I have a weird situation with GitLab. I am working with an enterprise edition hosted by my institution. There is <url>/groupA/projectA
and <url>/groupB/projectB
. Both projects use the default permission sets for reporter, developer, maintainer, etc. In both projects, I am a developer. I use ssh authentication for both. When I do git remote -v
locally in each project, the only difference in the output is git@<url>:groupA/projectA
vs. git@<url>:groupB/projectB
.
Now the issue: everything works fine for project A. For project B, I can clone and pull without issue. I can also create branches, commits, and merge requests in the browser. However, creating a branch locally and pushing it results in the following message:
remote:
remote: ========================================================================
remote:
remote: ERROR: You are not allowed to push code to this project.
remote:
remote: ========================================================================
remote:
fatal: Could not read from remote repository.
Please make sure you have the correct access rights
and the repository exists.
I’m really at a loss here. I tried creating a fresh set of ssh keys and replacing the old one. The same behavior occurs: I can work fine with project A but cannot push to project B. The owner of project B has double checked all the settings and sees nothing that should prevent me from pushing. ssh git@<url>
gives the expected message:
PTY allocation request failed on channel 0
Welcome to GitLab, <username>!
Connection to <url> closed.
Any suggestions are welcome. I’m a very experienced Git and GitLab user and this is the first time I’ve encountered this. No suggestions on other pages have solved the problem yet, unfortunately.

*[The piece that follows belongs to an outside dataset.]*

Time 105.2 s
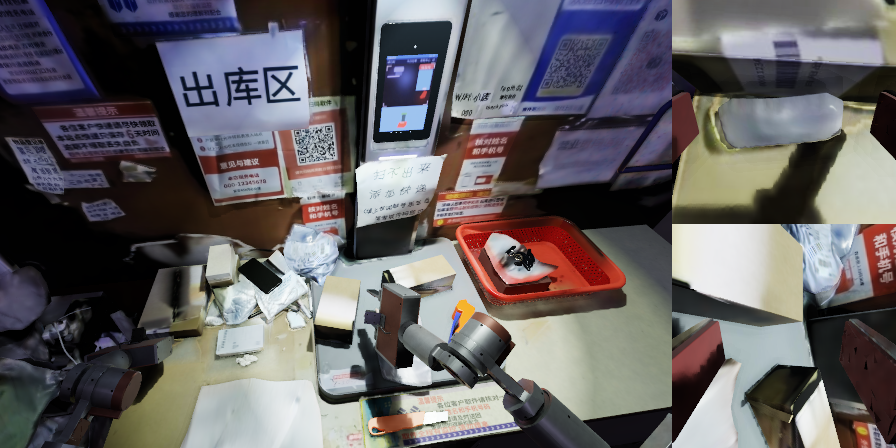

Of course, right after posting this I finally found a solution I missed on another post: Unable to push to Gitlab, You are not allowed to push code to this project
The actual solution that worked for me was to create a second key and then do what James C said in his comment. Copied here for convenience:
I had something similar happen but I was trying to add a second gitlab account to my system. I had two ssh keys and tried to create an ssh config that used the second key. For some reason, even though it did try to use the key when I tested with ssh -Tvvv [email protected], it kept logging me in with the wrong identity. I ended up finding a solution on gitlab’s documentation page and did this to make it work: git config core.sshCommand “ssh -o IdentitiesOnly=yes -i ~/.ssh/private-key-filename-for-this-repository -F /dev/null” –
James C
CommentedJul 7, 2020 at 20:10
Edit
To further expound on what was happening (I didn’t understand this until it was fixed): I used to work at this institution under @username1
; I no longer work there, but work with them as a collaborator under @username2
. It turns out the ssh keys I’m using are associated with @username1
, which was a member of projectA
but not projectB
. So even though I can’t even login to the web interface using @username1
anymore, it was still authenticating me as @username1
over ssh. I think projectB
is set to be sufficiently public that it meant I could pull as @username1
and edit things in the web interfaces as @username2
, but could not push as @username1
. This is probably a very niche circumstance, but I wanted to share my findings to help some other confused soul in the future!